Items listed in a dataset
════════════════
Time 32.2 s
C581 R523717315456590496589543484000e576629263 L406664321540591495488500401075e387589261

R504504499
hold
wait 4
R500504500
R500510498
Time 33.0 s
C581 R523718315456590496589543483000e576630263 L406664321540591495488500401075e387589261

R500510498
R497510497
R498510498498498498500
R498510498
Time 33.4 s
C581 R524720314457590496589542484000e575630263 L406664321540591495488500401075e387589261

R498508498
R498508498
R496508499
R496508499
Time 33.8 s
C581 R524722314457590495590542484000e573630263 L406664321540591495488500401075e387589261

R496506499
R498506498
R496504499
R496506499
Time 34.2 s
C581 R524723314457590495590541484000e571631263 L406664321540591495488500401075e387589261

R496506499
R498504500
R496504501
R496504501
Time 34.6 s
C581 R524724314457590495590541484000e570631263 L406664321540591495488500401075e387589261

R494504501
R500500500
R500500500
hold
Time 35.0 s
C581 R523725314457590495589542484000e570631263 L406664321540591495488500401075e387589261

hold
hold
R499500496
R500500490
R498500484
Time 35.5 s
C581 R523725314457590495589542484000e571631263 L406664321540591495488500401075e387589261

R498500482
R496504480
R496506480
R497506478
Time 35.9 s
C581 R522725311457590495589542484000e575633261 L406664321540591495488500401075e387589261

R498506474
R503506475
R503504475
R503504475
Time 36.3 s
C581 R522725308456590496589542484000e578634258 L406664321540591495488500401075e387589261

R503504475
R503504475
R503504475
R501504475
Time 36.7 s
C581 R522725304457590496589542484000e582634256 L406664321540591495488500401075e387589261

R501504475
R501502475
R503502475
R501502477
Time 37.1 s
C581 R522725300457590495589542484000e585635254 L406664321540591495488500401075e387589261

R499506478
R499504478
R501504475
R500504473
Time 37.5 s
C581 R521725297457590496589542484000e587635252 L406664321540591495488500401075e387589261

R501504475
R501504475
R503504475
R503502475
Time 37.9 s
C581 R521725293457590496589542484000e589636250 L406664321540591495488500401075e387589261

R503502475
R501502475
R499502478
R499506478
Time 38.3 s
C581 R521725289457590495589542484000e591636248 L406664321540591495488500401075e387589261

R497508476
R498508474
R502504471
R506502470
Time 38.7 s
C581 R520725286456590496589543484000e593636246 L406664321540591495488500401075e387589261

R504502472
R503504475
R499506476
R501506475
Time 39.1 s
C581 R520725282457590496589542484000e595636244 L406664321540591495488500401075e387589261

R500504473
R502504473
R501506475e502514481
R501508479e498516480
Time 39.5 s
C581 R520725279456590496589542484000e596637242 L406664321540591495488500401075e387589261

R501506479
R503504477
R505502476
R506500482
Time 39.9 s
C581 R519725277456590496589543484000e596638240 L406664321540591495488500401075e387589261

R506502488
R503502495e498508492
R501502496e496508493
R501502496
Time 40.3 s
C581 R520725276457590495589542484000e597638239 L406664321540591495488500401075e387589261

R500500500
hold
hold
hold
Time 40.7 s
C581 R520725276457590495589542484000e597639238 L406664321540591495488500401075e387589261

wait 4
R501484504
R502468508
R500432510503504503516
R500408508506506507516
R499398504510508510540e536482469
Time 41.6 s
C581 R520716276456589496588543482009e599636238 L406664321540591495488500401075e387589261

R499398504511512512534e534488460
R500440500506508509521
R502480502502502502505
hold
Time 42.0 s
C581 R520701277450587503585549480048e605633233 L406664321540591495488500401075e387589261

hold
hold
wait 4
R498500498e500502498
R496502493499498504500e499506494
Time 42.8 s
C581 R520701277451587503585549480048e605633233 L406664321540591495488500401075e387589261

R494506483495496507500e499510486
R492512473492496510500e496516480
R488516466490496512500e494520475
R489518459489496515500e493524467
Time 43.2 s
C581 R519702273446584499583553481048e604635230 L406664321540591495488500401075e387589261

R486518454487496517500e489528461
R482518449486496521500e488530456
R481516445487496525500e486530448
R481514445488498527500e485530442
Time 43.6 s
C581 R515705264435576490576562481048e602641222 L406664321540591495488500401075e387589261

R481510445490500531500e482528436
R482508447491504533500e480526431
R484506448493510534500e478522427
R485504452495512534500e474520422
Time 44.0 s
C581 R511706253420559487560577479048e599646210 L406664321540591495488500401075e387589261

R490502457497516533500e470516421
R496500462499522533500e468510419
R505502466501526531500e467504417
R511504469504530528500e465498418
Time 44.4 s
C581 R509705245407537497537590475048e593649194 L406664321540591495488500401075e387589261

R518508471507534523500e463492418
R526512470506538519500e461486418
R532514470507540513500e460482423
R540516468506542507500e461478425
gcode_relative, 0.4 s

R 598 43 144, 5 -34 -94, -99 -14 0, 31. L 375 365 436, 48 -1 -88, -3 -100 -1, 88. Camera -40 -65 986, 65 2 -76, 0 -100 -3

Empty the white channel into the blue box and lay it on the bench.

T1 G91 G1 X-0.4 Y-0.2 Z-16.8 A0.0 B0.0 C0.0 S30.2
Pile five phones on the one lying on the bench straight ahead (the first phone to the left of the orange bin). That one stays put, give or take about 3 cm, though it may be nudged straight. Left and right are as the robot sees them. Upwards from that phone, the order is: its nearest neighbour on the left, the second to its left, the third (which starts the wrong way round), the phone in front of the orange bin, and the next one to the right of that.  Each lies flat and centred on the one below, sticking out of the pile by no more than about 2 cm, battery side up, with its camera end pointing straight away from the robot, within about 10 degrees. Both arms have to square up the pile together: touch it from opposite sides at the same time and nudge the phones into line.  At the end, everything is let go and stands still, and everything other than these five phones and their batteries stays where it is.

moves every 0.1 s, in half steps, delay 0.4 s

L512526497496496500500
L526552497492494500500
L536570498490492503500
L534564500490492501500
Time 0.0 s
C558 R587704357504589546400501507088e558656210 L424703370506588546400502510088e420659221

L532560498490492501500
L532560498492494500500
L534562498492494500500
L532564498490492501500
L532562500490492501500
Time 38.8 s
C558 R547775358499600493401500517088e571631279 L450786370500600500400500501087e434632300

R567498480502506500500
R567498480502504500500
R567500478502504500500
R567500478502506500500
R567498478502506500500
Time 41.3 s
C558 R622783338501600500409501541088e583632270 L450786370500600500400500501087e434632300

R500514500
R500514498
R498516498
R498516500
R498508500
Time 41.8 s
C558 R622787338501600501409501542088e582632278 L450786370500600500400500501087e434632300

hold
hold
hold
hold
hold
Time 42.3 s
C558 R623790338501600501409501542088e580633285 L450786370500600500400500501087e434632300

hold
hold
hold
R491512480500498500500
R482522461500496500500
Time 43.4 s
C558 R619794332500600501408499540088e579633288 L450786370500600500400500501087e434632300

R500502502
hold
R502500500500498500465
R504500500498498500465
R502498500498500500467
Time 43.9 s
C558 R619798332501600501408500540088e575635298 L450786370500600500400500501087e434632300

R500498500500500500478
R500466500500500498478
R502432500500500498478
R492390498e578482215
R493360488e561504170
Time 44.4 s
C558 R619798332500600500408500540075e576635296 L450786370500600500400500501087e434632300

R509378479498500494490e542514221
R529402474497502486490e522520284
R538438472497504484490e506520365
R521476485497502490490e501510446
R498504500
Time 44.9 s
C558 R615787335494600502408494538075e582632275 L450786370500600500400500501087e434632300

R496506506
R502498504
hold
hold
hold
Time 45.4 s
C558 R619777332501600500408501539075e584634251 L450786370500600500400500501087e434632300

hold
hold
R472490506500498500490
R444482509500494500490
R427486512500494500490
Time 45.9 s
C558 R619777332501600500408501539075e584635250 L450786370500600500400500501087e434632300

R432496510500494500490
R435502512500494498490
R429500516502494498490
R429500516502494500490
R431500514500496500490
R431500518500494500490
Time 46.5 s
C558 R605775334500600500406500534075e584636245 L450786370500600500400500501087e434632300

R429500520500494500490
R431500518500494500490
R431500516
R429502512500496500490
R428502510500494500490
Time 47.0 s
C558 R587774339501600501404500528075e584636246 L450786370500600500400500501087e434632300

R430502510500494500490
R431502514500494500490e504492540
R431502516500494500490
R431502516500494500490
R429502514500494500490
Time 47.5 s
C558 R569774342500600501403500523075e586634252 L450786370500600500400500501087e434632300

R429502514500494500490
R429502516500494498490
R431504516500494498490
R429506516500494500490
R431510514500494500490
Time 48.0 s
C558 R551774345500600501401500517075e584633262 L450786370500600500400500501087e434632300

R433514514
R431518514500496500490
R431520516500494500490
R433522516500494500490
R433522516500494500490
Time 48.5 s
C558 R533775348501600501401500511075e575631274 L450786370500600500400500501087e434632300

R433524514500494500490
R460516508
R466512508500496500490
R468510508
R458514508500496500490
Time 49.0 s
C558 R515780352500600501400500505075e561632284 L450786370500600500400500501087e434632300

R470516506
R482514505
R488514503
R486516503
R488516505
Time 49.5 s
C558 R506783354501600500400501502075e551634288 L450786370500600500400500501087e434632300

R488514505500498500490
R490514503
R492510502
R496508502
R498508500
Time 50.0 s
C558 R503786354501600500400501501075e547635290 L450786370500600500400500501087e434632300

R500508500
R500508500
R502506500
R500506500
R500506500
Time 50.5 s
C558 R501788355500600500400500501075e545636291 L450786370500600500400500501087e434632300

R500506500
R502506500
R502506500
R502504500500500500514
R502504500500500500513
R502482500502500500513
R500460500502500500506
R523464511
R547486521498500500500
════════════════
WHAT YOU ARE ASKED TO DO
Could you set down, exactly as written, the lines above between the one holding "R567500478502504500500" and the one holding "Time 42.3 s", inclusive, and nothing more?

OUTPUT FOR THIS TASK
R567500478502504500500
R567500478502506500500
R567498478502506500500
Time 41.3 s
C558 R622783338501600500409501541088e583632270 L450786370500600500400500501087e434632300

R500514500
R500514498
R498516498
R498516500
R498508500
Time 41.8 s
C558 R622787338501600501409501542088e582632278 L450786370500600500400500501087e434632300

hold
hold
hold
hold
hold
Time 42.3 s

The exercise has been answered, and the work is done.